In our study, the mean AL was 25.77 D (range from 24.60 to 32.90) and the mean IOLp was 15.80 (range from −5.00 to 20.50D). Only one patient had a negative IOL power. The postoperative SE was 0.42 ± 0.96 D (range; −2.62 to 2.75 D), within ± 1 D in 70.97 % of cases and within ± 0.5 D in 50 % of cases. The mean PE of in long ALs was −0.004 ± 0.93 D (range from −1.83 D to 3.55D) and there was a little tendency towards myopia. The MAE was 0.68 ± 0.62D (range 0.005 to 3.55D). We showed a prediction accuracy of 50 % for refractive errors of ±0.50 D, a prediction accuracy of 70.97 % for refractive errors of ±1.00D using SRK/T formula in eyes with long ALs (Table
2). We found a positive significant relationship between attempted preoperative SE and achieved postoperative SE (
r = 0.255;
p = 0.045). These results showed that refractive outcomes similar to the preoperative target refractive prediction ± 1D were reached. Only a few refractive surprises may be due to the AL errors in ultrasonic biometry or use of inappropriate formula.
Additionaly, the other results of our study can be summarized as follows:
1.
We found no significant relation-ship between PE and AL,K1,K2, IOLp, IOL types, age in both groups.
2.
We found a significant negative correlation for short ALs, contrary to a significant positive correlation for long ALs, between PE and achieved SE.
3.
We found no significant relation-ship was found between MAE and AL, K1, K2, age, attempted SE, achieved SE in both groups.
4.
We found a significant negative correlation between AL and K1,K2, IOLp in short ALs, a significant positive correlation between AL and K1,K2, contrary to negative AL and IOLp in long ALs.
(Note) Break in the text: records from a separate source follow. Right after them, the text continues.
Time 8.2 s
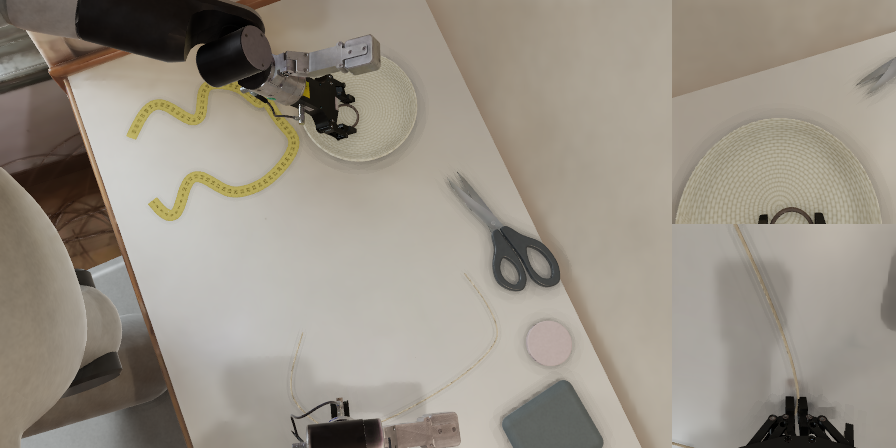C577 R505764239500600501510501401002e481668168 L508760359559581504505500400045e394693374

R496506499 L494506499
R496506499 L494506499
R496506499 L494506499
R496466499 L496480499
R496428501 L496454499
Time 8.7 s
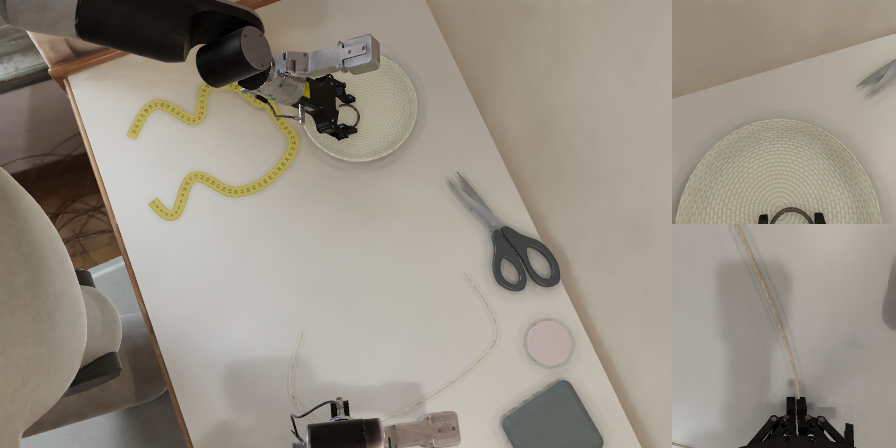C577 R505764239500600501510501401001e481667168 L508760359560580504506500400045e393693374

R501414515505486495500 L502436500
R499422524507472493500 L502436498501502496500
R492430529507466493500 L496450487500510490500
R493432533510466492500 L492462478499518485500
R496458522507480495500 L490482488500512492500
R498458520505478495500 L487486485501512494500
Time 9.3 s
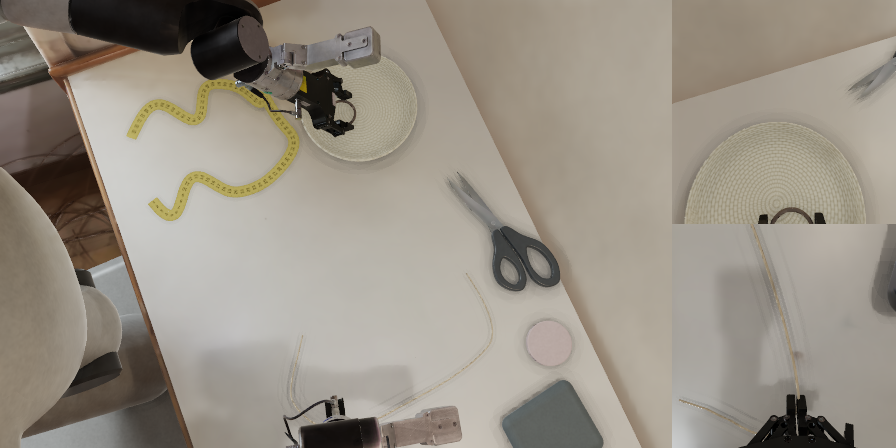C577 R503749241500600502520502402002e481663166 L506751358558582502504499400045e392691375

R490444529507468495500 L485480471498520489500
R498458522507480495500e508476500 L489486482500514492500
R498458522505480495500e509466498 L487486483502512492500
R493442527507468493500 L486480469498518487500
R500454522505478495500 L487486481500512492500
This study has some weakness. Firstly, it is a retrospective analysis. Secondly, the relatively sample size (38 eyes) and a narrow range (20.50–21.99 D) of AL for the short eyes. Thirdly, only one formula(SRK/T) was used for IOL calculation and not compared with other formulas. Finally, different IOL types and IOL constants were used. On the other hand, our study also has some strength. Firstly, all surgeries and procedures were performed by a single surgeon with the same technique and devices. Secondly, relatively large sample size for long eyes (n = 62). Finally, using only one formula, the SRK/T formula, is an advantage of this study so as to determine the performance of a single formula.